Enfoque paulista ronda reflexão marxista da cultura

GILBERTO FELISBERTO VASCONCELLOS
ESPECIAL PARA A FOLHA

O livro "Dez Lições - Sobre Estudos Culturais" coloca a cultura no cerne do funcionamento das sociedades contemporâneas, discutindo a relação entre base e superestrutura, a divisão entre cultura da minoria e popular, assim como o ponto de mutação representado pela emergência eletrônica da indústria cultural, e que já foi denominado de "capitalismo videofinanceiro", tendo variantes locais e universais.
Lida, culta, bem informada, escrevendo com clareza e didática, a professora da USP Maria Elisa Cavasco oferece-nos um panorama dos "estudos culturais", cujo berço é a Inglaterra com o veterano marxista Raymond Williams, desdobrando-se no viajado e inventivo Perry Anderson, intelectual precoce que foi diretor da revista "New Left" aos 22 anos.
É a voga do "marxismo ocidental", de intelectuais, em que a superestrutura converte-se em infra-estrutura, aquilo que o poder imperialista fez com o cinema norte-americano. Escreve Cavasco sobre a "New Left": "O marxismo britânico se insere de vez na corrente do marxismo ocidental, ou seja, o da geração de intelectuais que, em vários países, se dedicou a explicar o funcionamento do capitalismo não mais preponderante do ângulo da cultura: trata-se de um marxismo que não desistiu de mudar a organização da sociedade, mas que se viu historicamente obrigado a explicar um mundo onde as alianças com os movimentos de massa ficam cada vez mais complicadas".
Com alguns grafocratas espalhados pelos departamentos de letras, a reabilitação da superestrutura cultural chega a ponto de considerar que no mundo só existe texto, o texto Golfo, Bagdá e Chernobyl.
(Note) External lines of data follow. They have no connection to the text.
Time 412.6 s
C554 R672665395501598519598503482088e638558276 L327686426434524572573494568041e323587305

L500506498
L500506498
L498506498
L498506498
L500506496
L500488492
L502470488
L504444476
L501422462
Não é essa no entanto a perspectiva dos "estudos culturais", embora neles se reconheça que a matéria social e econômica é fundamentalmente culturalizada, o que aliás não é nenhuma novidade, como se pode observar na prata da casa com Oswald de Andrade, Darcy Ribeiro e Glauber Rocha, três marxistas da pesada que discutiram e vivenciaram o diálogo entre marxismo e cultura no plano nacional e internacional.
Eu ponho aqui reparo na prata da casa porque há um capítulo dedicado ao Brasil, e aí não fica claro se para se inscrever na estante "estudos culturais" é necessário ser marxista e acadêmico. Estranhei a ausência do diplomata José Guilherme Merquior, que escreveu um livro sobre o marxismo ocidental, embora lamentavelmente tenha se enredado na cascata neoliberal de Collor.
O problema é que alguns autores tidos como marxólogos e considerados representativos dos "estudos culturais", tornar-se-iam coadjuvantes ou cúmplices da aprontação contra a cultura.
Estranhei também a ausência de Haroldo de Campos; de resto, nos últimos 40 anos, em termos de "estudos culturais", há sempre o perigo do enfoque paulistocêntrico. Afinal, além das arraias universitárias de Pinheiros existem excelentes "estudos culturais" como os realizados por Nelson Werneck Sodré e Franklin de Oliveira, entre outros que não figuram no rol oficial da missa acadêmica.


Gilberto Felisberto Vasconcellos é professor da Universidade Federal de Juiz de Fora (MG)

Dez Lições - Sobre Estudos Culturais     
Autor: Maria Elisa Cevasco
Editora: Boitempo
Quanto: R$ 22 (188 págs.)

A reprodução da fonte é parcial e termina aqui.